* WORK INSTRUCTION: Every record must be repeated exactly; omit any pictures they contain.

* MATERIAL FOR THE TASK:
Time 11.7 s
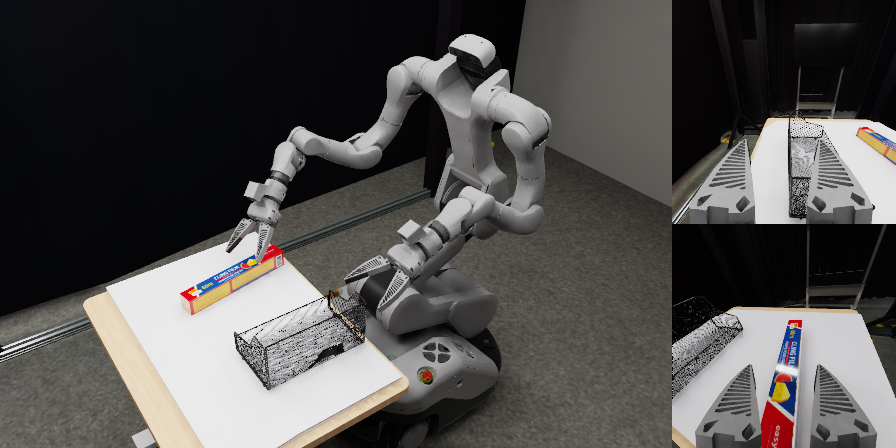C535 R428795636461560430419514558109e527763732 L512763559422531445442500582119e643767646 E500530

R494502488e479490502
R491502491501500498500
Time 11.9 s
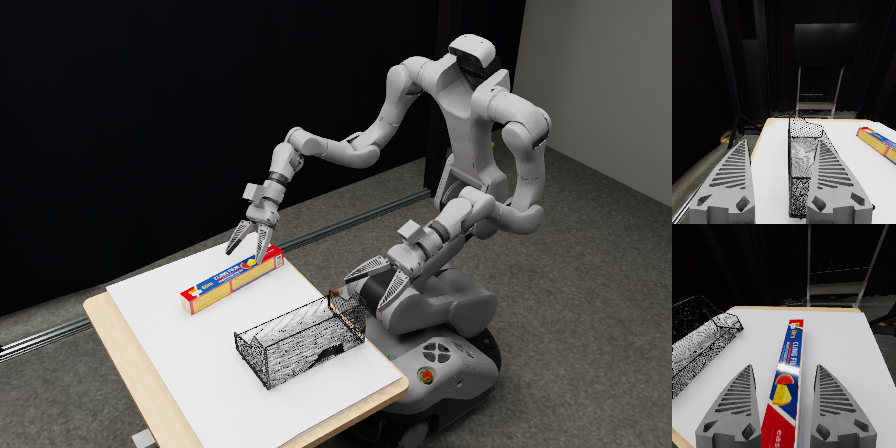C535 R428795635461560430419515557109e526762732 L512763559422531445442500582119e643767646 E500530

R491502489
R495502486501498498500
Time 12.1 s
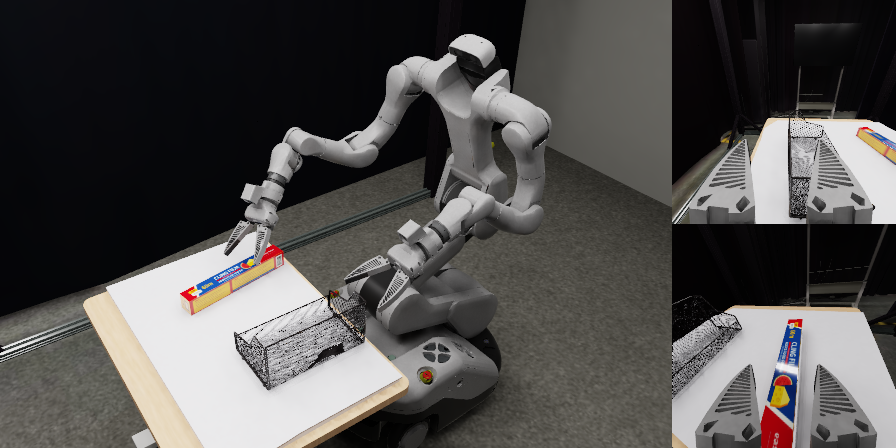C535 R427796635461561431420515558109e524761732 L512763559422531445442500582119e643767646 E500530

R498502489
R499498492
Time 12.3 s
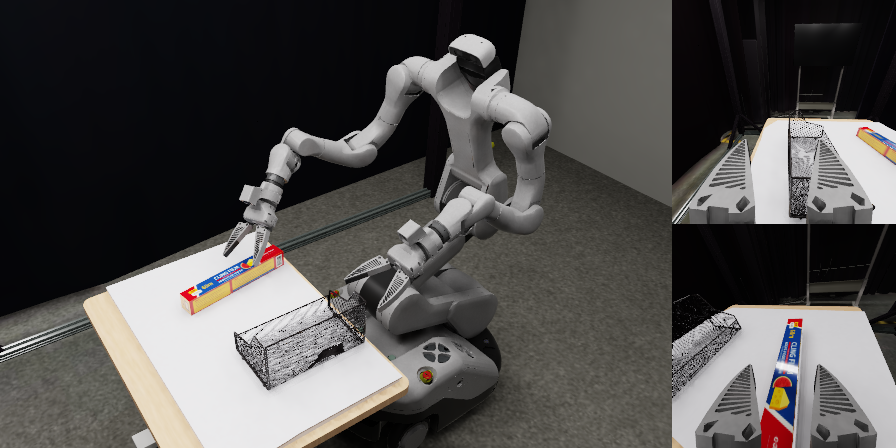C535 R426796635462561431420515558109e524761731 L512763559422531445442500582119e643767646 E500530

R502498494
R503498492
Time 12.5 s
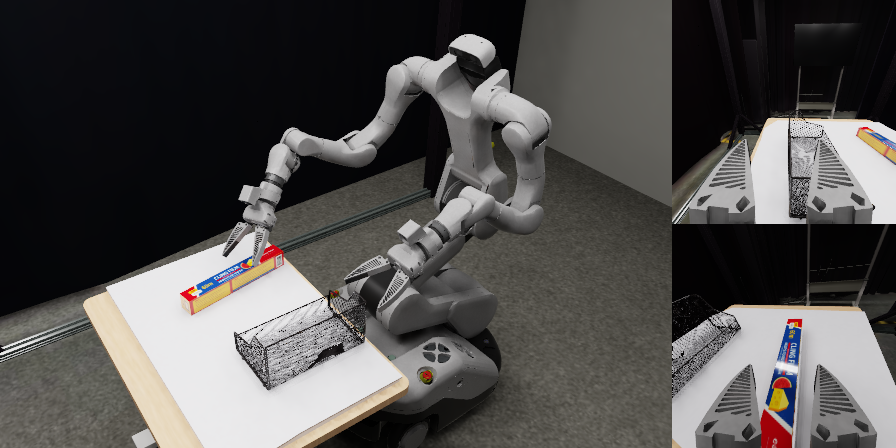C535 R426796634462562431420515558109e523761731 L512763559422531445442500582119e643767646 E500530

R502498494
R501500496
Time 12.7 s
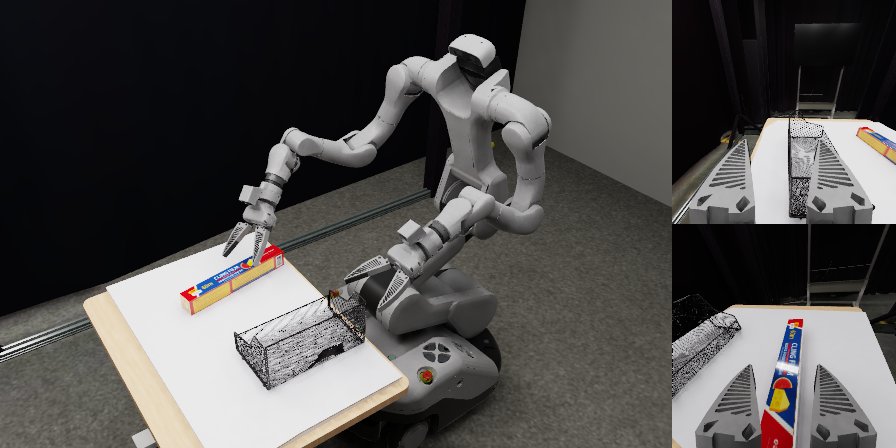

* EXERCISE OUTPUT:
Time 11.7 s
C535 R428795636461560430419514558109e527763732 L512763559422531445442500582119e643767646 E500530

R494502488e479490502
R491502491501500498500
Time 11.9 s
C535 R428795635461560430419515557109e526762732 L512763559422531445442500582119e643767646 E500530

R491502489
R495502486501498498500
Time 12.1 s
C535 R427796635461561431420515558109e524761732 L512763559422531445442500582119e643767646 E500530

R498502489
R499498492
Time 12.3 s
C535 R426796635462561431420515558109e524761731 L512763559422531445442500582119e643767646 E500530

R502498494
R503498492
Time 12.5 s
C535 R426796634462562431420515558109e523761731 L512763559422531445442500582119e643767646 E500530

R502498494
R501500496
Time 12.7 s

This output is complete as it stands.